Bir gün araştırmacılar değişik bir şeyle karşılaşıyorlar. İsmi İmo olan on sekiz aylık olan dişi maymun, o gün kumlu olan patatesi bir su birikintisinde yıkıyor ve o haliyle yemeye başlıyor. Bu davranış önce İmo'nun annesi sonra da diğer aile bireyleri tarafından fark ediliyor. Ardından diğer maymunlar da patatesleri yıkayarak yemeyi öğreniyorlar. Bu değişime rağmen eski alışkanlığını devam ettirmek isteyen maymunlar kumlu patates yemeye devam ediyorlar. Fakat 1958’in sonlarına doğru maymunlarından yüz tanesinden doksan dokuz tanesi artık patatesi yıkayarak yemeyi öğreniyor.

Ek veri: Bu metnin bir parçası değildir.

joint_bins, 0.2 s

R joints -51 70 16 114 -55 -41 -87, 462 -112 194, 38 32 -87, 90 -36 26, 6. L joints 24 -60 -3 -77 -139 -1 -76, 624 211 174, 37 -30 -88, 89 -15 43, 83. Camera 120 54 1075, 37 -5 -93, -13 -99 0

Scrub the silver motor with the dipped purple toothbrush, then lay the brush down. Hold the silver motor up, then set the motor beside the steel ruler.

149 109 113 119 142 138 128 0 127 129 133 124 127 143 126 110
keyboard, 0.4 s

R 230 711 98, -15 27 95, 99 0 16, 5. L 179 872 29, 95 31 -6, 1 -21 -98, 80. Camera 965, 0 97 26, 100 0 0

Sonunda yüzüncü maymun da patatesi yıkayarak yemeğe başlıyor. Şimdi asıl olayı görüyoruz. Aynı günün akşamında adadaki tüm maymunlar patatesi yıkayarak yemeye başlıyorlar. Kritik eşik “Yüzüncü Maymun”un da patatesi yıkayarak yemeye başlaması.

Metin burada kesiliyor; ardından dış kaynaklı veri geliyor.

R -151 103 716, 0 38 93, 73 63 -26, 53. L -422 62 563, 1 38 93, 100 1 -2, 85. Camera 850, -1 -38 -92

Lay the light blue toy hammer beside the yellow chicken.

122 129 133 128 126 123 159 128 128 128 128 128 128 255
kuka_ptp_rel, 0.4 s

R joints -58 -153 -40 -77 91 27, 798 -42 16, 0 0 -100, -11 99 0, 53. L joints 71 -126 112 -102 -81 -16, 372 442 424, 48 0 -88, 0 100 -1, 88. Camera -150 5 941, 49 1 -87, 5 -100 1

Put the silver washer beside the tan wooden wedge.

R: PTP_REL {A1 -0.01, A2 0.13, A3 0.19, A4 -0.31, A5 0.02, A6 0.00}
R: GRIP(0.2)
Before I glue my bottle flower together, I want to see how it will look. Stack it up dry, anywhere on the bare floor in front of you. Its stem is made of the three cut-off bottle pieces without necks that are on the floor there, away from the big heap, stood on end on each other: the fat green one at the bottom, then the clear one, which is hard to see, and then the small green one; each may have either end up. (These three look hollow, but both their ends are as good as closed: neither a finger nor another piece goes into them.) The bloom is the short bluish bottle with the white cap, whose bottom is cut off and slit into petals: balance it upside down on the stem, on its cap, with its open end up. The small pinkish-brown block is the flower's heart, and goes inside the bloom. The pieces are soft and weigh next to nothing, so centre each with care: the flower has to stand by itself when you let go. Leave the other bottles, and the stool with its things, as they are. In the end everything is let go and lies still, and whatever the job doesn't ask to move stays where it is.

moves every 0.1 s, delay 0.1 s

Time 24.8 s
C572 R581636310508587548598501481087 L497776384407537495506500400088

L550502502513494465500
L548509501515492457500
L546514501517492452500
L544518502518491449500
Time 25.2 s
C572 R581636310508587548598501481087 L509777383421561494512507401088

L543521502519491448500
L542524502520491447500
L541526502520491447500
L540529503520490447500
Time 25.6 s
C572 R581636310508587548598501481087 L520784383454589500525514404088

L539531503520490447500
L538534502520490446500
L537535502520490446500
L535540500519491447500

Yani öğrenme davranışı belirli bir sınır aştıktan sonra ortaya çıkıyor ve yayılıyor. Bu davranıştan sonra ise adanın diğer tarafındaki maymunlarla birlikte diğer adalardaki maymun kolonilerininde de patateslerini yıkayarak yeme davranışı başlıyor.
Elimdeki kaç kilo?
Bir araştırma grubu kolektif bilincin yansımalarını doğru biçimde anlamak için bir deney yaparlar. Bir torbaya iki kiloluk malzeme koyarlar. Belli sayıdaki katılımcıya bu torbada kaç kiloluk malzeme bulunduğunu sorarlar. Kimisi 3, kimisi 2, kimisi 5, kimisi de çok farklı bir rakam söyler. Toplanan rakamlar katılımcı sayısına bölündüğünde sonucun kaç çıktığını tahmin edin. 2!..

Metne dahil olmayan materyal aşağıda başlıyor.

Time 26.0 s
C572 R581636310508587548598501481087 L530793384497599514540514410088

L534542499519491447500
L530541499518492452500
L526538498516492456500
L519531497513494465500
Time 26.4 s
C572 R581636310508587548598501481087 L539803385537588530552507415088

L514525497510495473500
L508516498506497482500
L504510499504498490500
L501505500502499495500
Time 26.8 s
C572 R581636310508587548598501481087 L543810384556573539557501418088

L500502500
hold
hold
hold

Herkes pahalılığı nasıl seçer?
Zurnanın zırt dediği yerdeyiz. Yengeç sepeti sendromundaki hikayenin, ne demek istediğini anladınız. Kişinin kendi iradesini kullanmayıp farklı bir bakış açısı getirmediğine dair can acıtıcı bir gerçekliği anlatıyor. Yüz maymun deneyi ise tam tersi, bir kişinin iradesini kullanmasının diğerlerini etkileyebilecek güçte olduğunu... Son hikaye ise; aslında farkında olmadan yapılan seçimlerin kolektife hizmet ettiğini... Son tahlilde şunları söylemek isterim. Sosyolog Gustave Le Bon'un söylediği gibi toplumların da, aynen bir beden gibi hareket etme kabiliyeti vardır. Buna ek olarak canlı tüm varlıklar sürekli bir biri ile iletişim halindedir. Bilinç düzeyinde hareket etme kabiliyeti olan tek varlık olmamız bizi her yaptığımızdan sorumlu kılar. Dolayısıyla olumsuz bakış açısıyla ağzımızdan çıkardığımız her şeyin sonuca yansıyacağı bilinciyle hareket etmek gerekir. Değişimi başlatmak kişisel farkındalığı artırmak ile olur. Öylesine söylenen hiçbir şey öylesine değildir. Yani aslında başkası için istediğiniz olumsuz her şeyi kendiniz için istiyorsunuz.